In Lacan, il Super-Io è l’istanza che non smette di dire: “Godi!”. Il soggetto ne è vittima, ma anche complice. Giulia sa che la sua prigione non è materiale: è la struttura stessa del linguaggio che la incatena, la rete di aspettative, ruoli, proiezioni che le impediscono di esistere pienamente.
Scrittura come atto di esistenza
“Scrivere era l’unico modo per non sparifrasel
Nel discorso lacaniano, scrivere non è esprimere: è prendere posizione nel simbolico, lasciare una traccia di sé nel linguaggio dell’Altro.
Il soggetto che scrive è un soggetto che resiste alla dissoluzione. La scrittura non salva, ma segna. Scrivere è non scomparire, anche se resta la consapevolezza che ogni parola è inadeguata, differita, parziale.
Giulia scrive per dirsi che esiste, anche quando nessuno ascolta. La scrittura è ciò che resta, come resto del soggetto stesso.
L’amore come atto etico
“Amare era restare, anche quando nessuno restava.”
Lacan afferma che l’amore è dare ciò che non si ha a qualcuno che non lo vuole. In questa frase, Giulia assume una posizione etica radicale: restare anche nell’assenza, anche senza reciprocità.

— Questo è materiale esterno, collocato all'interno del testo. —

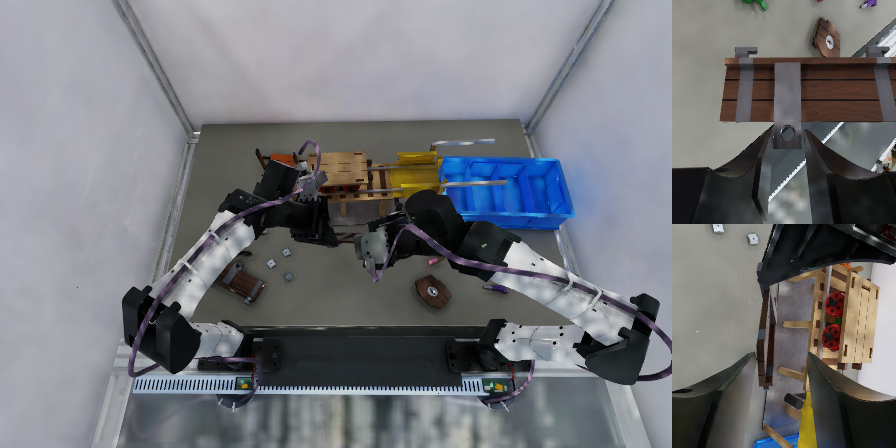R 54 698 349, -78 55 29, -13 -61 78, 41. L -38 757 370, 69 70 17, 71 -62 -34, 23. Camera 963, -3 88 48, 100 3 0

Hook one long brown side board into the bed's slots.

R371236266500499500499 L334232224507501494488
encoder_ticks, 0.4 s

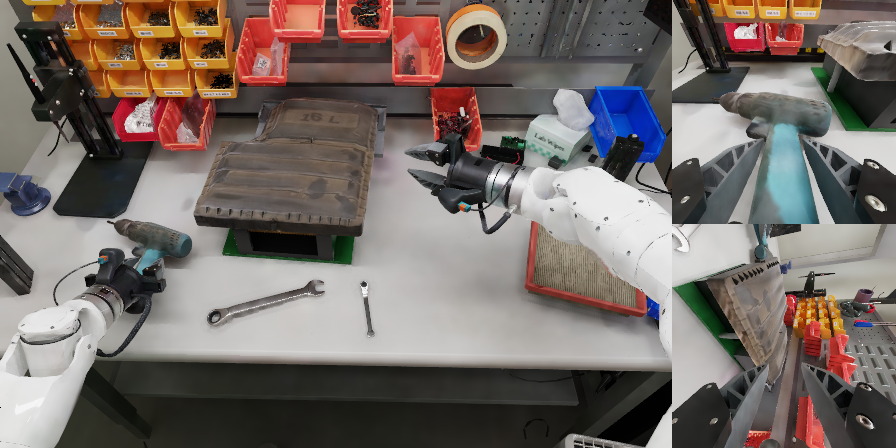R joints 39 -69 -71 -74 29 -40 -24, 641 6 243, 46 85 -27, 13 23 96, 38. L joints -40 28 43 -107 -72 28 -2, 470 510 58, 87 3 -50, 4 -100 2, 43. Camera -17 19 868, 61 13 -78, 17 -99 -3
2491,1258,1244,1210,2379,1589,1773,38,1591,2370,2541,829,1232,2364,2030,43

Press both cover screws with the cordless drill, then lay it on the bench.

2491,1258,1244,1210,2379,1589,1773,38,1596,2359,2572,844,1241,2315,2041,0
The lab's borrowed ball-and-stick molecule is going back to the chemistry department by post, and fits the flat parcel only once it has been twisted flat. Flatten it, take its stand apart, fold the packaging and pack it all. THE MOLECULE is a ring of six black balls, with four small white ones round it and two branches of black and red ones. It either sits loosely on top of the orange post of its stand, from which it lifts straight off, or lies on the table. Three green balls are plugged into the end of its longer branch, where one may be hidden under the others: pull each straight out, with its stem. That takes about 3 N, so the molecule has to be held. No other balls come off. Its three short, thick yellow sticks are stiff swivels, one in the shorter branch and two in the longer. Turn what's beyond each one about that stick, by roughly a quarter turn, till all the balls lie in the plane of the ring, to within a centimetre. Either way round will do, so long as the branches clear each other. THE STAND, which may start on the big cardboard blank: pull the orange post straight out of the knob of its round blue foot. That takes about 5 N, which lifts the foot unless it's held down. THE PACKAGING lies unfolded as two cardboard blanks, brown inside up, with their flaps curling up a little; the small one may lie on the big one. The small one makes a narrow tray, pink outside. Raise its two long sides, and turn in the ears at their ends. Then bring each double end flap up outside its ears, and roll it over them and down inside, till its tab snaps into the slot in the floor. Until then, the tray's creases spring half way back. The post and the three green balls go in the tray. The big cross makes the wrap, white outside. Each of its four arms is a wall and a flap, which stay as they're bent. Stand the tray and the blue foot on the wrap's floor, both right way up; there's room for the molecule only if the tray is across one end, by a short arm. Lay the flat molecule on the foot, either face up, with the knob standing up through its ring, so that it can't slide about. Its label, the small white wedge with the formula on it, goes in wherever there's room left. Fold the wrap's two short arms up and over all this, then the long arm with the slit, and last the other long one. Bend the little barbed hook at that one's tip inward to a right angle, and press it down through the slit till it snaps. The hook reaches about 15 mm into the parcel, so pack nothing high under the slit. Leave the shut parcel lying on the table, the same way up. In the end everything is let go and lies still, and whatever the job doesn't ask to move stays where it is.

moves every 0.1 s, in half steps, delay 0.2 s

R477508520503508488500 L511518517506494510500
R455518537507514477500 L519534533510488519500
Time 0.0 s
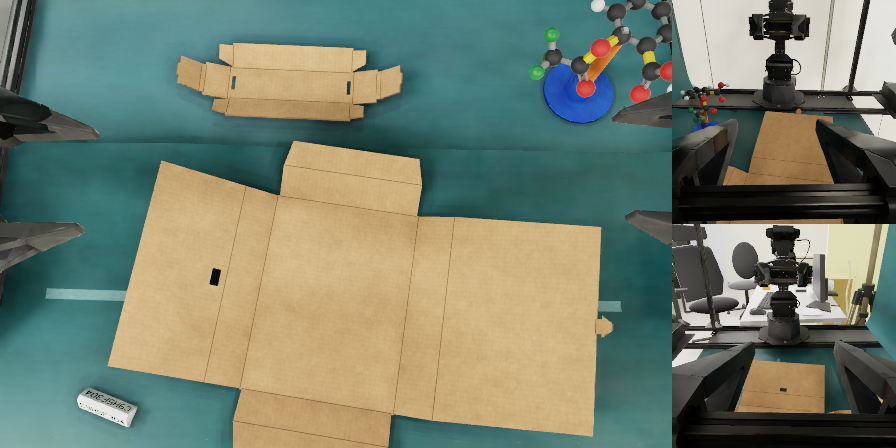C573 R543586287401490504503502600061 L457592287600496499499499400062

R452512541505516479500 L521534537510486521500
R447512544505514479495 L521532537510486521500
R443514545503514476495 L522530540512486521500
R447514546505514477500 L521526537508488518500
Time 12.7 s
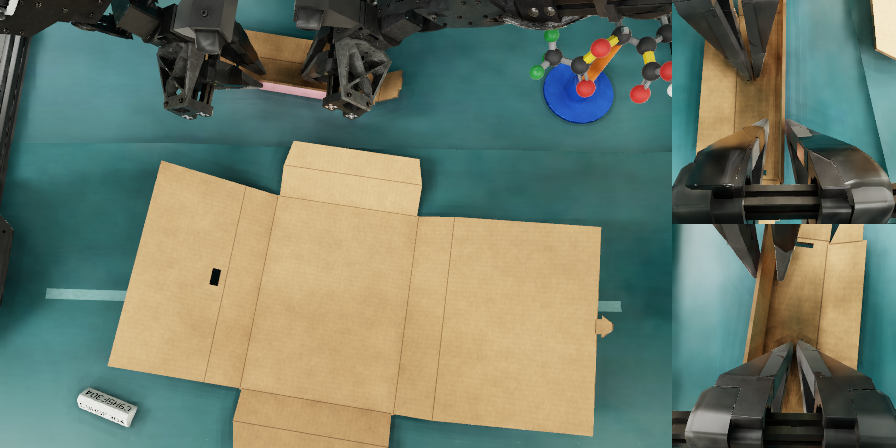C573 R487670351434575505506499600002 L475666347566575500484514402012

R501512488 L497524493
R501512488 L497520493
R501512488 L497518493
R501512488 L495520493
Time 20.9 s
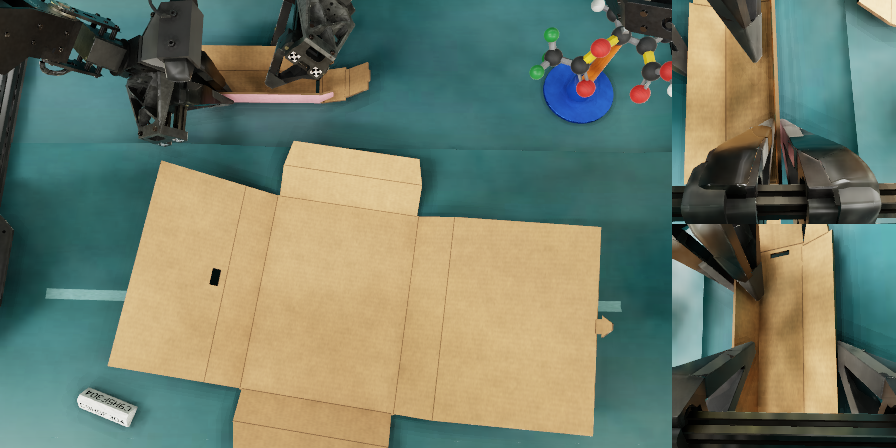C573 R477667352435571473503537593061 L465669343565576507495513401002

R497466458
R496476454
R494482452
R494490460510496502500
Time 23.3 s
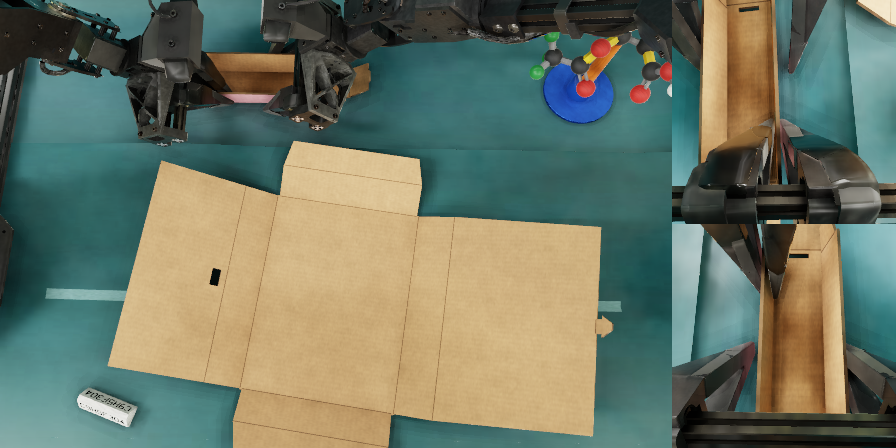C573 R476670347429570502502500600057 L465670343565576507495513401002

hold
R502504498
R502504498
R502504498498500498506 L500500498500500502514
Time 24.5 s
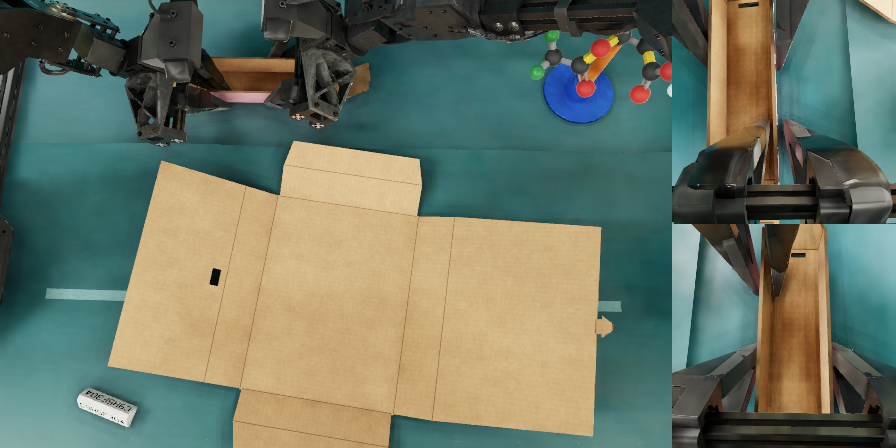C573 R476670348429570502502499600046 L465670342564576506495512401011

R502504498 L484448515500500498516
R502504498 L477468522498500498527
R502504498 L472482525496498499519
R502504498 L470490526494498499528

Non è un amore sentimentale, ma tenere aperto lo spazio del desiderio, senza pretendere di colmarlo. È una forma di resistenza silenziosa: non abbandonare l’Altro, pur sapendo che l’Altro non potrà mai colmare la mancanza.
Il silenzio come linguaggio
“Avevo imparato a parlare nel silenzio.”
Il silenzio, nel testo, è più che mancanza di parola: è condensazione di senso, modo altro di significare. Lacan direbbe che è ciò che eccede il significante, ma che continua a produrre effetto nel soggetto.

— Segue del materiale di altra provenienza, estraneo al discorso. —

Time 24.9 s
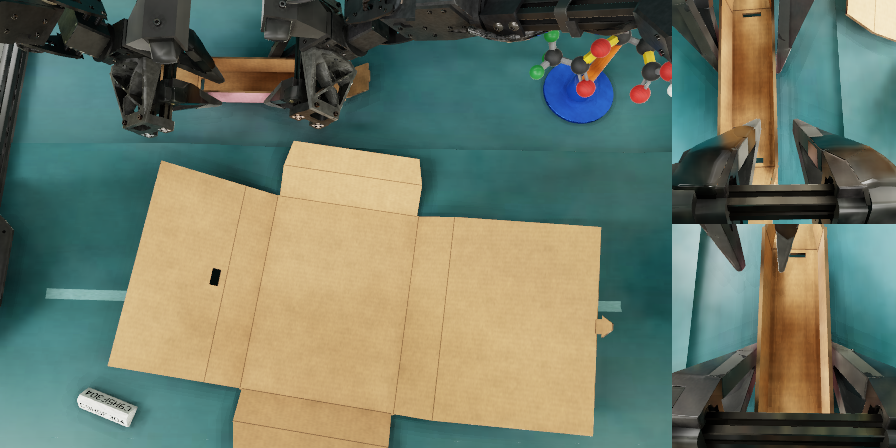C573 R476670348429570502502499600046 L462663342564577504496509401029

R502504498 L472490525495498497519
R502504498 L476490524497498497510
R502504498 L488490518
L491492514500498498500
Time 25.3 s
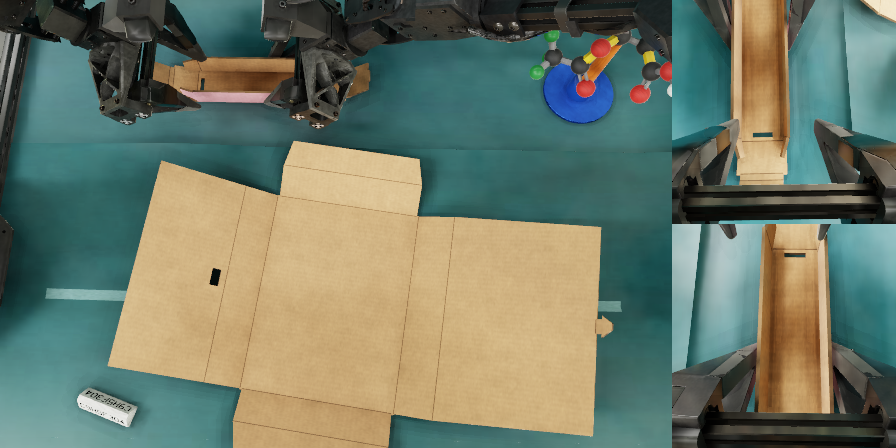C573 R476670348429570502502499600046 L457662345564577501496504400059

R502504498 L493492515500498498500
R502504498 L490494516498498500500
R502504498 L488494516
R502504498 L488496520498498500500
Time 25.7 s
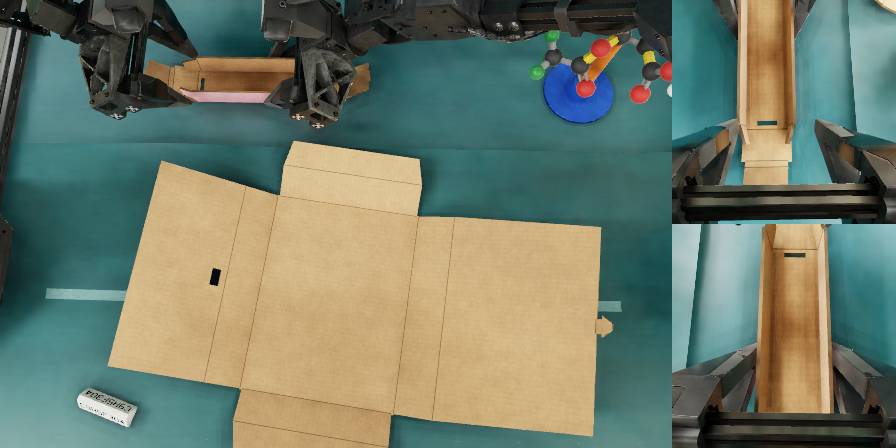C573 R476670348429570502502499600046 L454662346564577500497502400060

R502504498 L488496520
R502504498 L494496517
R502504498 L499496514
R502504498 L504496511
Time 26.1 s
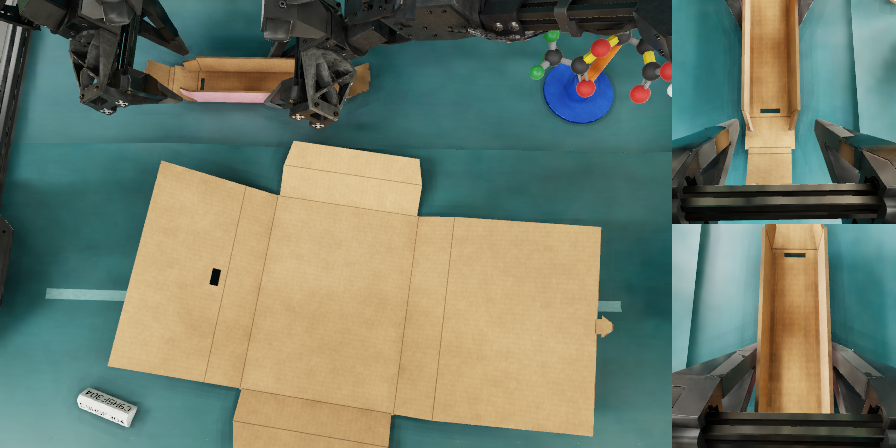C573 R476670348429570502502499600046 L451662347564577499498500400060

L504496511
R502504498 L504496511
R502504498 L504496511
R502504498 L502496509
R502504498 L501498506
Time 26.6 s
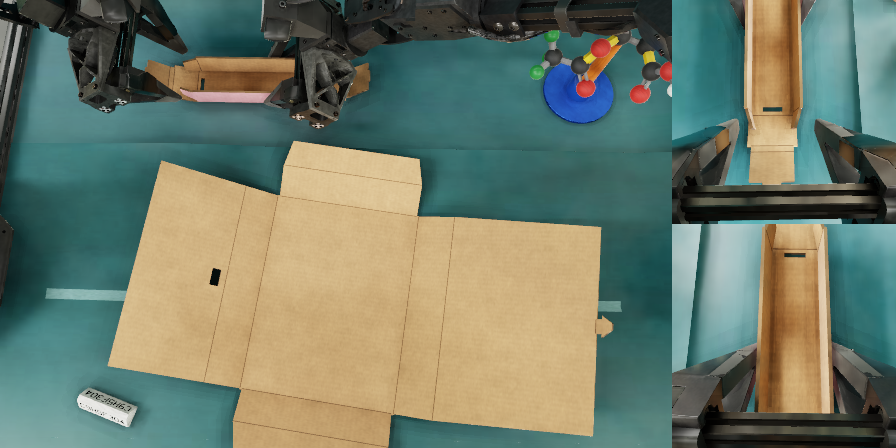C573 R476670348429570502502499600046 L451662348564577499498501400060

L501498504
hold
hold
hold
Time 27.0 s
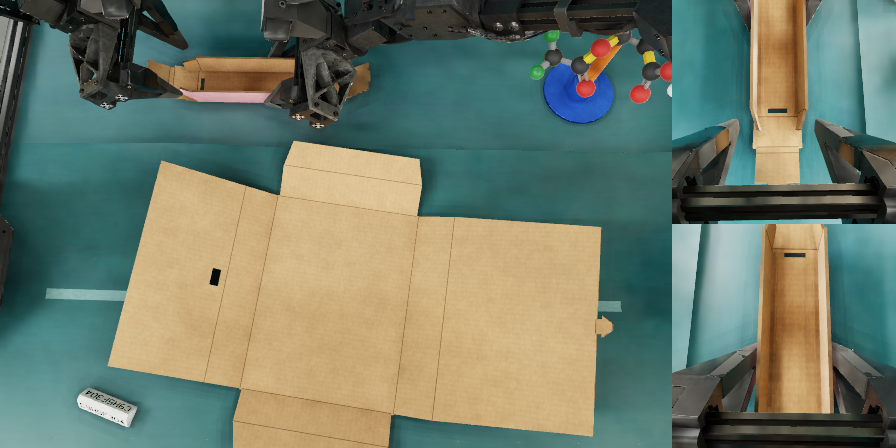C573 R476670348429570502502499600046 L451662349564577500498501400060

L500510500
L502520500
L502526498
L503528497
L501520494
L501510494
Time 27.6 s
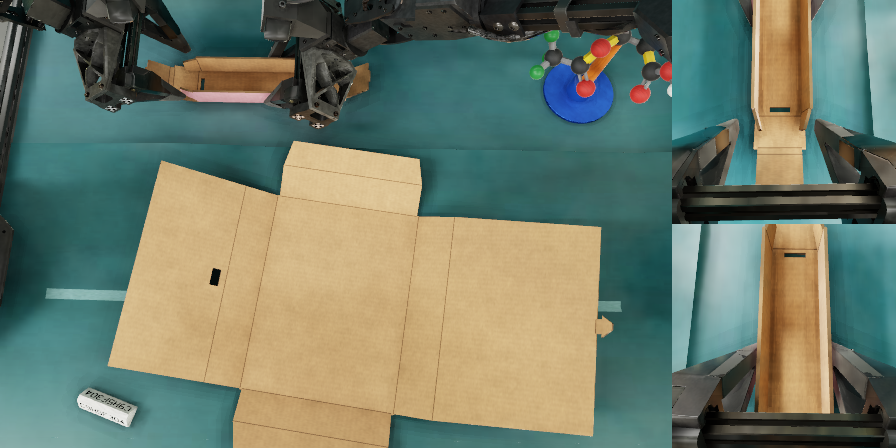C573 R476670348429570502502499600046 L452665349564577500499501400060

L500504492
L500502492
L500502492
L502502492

In alcuni passaggi, il silenzio è ciò che rende possibile la parola successiva. È pausa, sospensione, ma anche forma del dire quando il dire fallisce. Il silenzio di Giulia non è vuoto, è pienezza dell’indicibile.
Il lutto dell’identità
“Non sapevo più chi fossi, ma sapevo di non essere quella che vedevano.”

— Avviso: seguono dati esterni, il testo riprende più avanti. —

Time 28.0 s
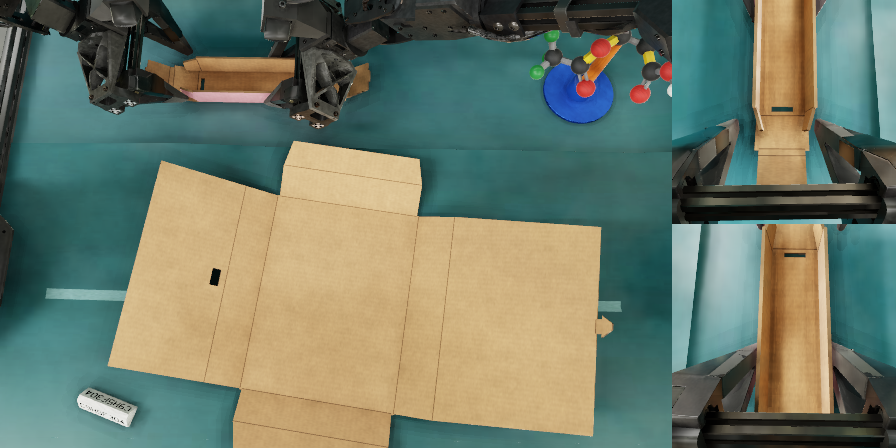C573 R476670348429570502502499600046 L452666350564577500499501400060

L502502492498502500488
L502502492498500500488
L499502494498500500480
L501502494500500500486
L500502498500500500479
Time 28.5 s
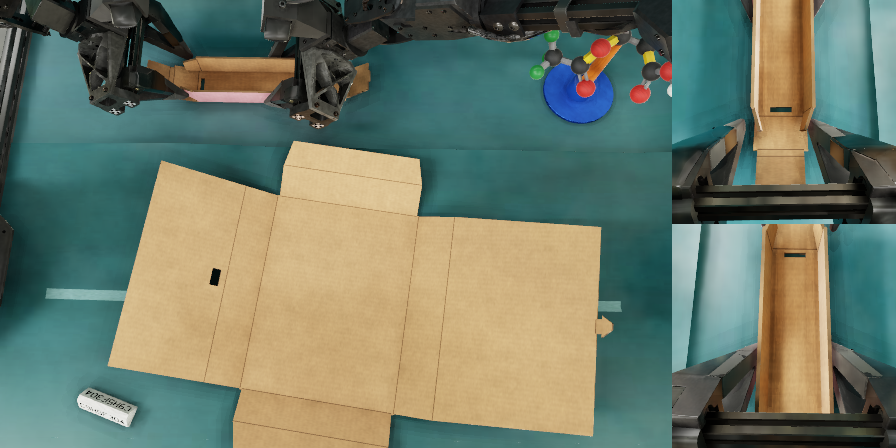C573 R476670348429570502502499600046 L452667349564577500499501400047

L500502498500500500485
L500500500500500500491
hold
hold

La perdita non è solo di una persona o di un evento passato, ma di un’immagine di sé. L’identità è vissuta come maschera che non regge più, come immagine riflessa nello specchio dell’Altro che non corrisponde.
In Lacan, il soggetto non è mai l’immagine che l’altro gli rimanda. E proprio in questo scarto nasce il dolore soggettivo, che però è anche l’unico luogo da cui può emergere una verità del sé.
Conclusione
Dimmi che esisto è un testo che interroga il lettore non con una trama, ma con una voce divisa, franta, reale. È un romanzo che non cerca la guarigione, ma la sopportazione della ferita. La scrittura non sana, ma nomina la mancanza, la rende visibile.
Letto con Lacan, questo romanzo mostra il soggetto come effetto del desiderio, del linguaggio e della perdita. È una voce che cerca il suo posto in un mondo simbolico che la eccede, e lo fa scrivendo contro il silenzio, scrivendo per non sparire.